The latest stable release of Numdiff is given by version 5.8.0. Together with the source code, the archive contains a very detailed user manual (in English). The manual, which has been written by using GNU Texinfo, is available in the following formats:

Permission is granted to copy, distribute and/or modify this manual under the terms of the GNU Free Documentation License, Version 1.3 or any later version published by the Free Software Foundation. A copy of the license is always included in the section entitled "GNU Free Documentation License". You can also obtain a copy of the GNU Free Documentation License from http://www.gnu.org/copyleft/.

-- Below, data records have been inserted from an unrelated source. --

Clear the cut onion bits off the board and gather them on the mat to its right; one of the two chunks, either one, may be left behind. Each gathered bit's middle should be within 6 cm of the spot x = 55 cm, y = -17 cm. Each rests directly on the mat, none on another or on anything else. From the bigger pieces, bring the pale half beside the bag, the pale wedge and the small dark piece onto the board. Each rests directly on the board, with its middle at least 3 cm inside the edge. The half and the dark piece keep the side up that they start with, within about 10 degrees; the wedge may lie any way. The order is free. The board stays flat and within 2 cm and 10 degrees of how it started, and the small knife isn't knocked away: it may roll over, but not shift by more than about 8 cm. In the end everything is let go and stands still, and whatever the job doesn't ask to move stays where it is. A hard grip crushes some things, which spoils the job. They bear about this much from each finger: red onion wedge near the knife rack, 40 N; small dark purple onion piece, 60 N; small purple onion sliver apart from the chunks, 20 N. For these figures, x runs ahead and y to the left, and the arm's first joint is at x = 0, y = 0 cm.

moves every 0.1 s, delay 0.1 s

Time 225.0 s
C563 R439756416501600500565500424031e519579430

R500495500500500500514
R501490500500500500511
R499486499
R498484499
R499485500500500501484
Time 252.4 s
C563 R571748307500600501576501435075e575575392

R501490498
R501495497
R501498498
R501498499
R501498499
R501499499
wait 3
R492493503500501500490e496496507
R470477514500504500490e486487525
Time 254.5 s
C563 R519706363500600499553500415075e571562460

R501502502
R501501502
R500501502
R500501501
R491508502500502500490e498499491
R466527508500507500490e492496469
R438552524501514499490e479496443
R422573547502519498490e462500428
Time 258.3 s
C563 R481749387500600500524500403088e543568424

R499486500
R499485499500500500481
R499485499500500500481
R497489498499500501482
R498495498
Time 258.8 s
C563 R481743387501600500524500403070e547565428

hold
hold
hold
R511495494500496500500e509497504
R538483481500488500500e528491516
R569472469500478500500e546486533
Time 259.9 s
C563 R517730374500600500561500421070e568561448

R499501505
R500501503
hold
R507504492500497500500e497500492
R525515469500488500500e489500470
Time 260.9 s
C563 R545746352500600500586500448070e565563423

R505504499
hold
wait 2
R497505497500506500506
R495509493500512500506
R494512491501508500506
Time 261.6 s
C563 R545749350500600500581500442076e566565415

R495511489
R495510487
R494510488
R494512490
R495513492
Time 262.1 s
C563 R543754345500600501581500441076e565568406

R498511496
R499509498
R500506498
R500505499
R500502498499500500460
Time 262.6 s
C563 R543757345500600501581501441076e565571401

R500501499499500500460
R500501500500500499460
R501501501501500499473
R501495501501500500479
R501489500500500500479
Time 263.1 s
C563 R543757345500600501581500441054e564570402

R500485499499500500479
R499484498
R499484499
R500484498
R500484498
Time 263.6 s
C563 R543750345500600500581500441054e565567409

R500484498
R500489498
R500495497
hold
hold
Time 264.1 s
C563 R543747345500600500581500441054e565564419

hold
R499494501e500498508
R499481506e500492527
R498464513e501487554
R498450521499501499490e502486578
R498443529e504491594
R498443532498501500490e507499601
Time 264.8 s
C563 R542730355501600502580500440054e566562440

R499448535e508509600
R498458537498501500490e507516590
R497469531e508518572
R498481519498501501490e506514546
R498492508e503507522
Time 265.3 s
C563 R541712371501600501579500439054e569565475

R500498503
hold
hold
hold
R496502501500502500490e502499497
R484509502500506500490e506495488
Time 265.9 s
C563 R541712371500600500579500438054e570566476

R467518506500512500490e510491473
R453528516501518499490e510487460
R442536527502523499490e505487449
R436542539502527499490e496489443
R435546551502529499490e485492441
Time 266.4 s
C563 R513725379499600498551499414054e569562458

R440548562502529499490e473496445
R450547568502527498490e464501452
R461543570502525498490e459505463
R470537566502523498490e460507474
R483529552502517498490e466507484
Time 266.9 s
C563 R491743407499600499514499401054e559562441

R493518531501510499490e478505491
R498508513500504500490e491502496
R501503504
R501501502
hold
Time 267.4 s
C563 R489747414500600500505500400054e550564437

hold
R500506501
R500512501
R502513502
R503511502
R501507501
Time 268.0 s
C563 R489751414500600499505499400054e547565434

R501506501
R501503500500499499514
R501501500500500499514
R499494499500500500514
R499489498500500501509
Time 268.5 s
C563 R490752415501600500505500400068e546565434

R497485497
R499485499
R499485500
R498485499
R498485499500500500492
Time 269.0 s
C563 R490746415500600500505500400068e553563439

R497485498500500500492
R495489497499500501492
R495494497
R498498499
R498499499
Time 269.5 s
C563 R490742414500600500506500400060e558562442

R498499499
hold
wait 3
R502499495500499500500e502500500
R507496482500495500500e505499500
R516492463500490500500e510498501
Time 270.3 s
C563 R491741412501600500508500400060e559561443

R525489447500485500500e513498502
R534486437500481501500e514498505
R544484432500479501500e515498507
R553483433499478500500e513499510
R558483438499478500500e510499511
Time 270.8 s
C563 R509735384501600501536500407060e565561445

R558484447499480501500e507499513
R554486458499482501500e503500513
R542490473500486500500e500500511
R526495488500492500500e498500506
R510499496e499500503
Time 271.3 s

The manual of Numdiff can also be browsed online here.

Acknowledgments

First I want to thank all the people till now involved in the Free Software community, starting from those ones directly involved in the GNU project (http://www.gnu.org). Without their great work, this little one would have never been done.

I have also to thank Aurelio Marinho Jargas (verde@aurelio.net), author of txt2tags (http://txt2tags.sf.net), a free (GPL'ed) and wonderful text formatting and conversion tool, which I used in writing this web page.

I want to thank Mr. Norman Clerman of Opcon Associates, Inc. for several suggestions he gave me to improve the readability and the effectiveness of the output produced by Numdiff. He also pointed out the need to implement a filter to resynchronize the lines between two files in case of addition or deletion of one or more lines. I have to give him credit for the urge to prepare the versions 4.x and 5.x of Numdiff.

Finally, I want to thank my friends Mariapia Palombaro, since she removed some errors while reviewing the first version of this document, and Paolo Caramanica, who suggested me to add more information to the output of the option -S of Numdiff.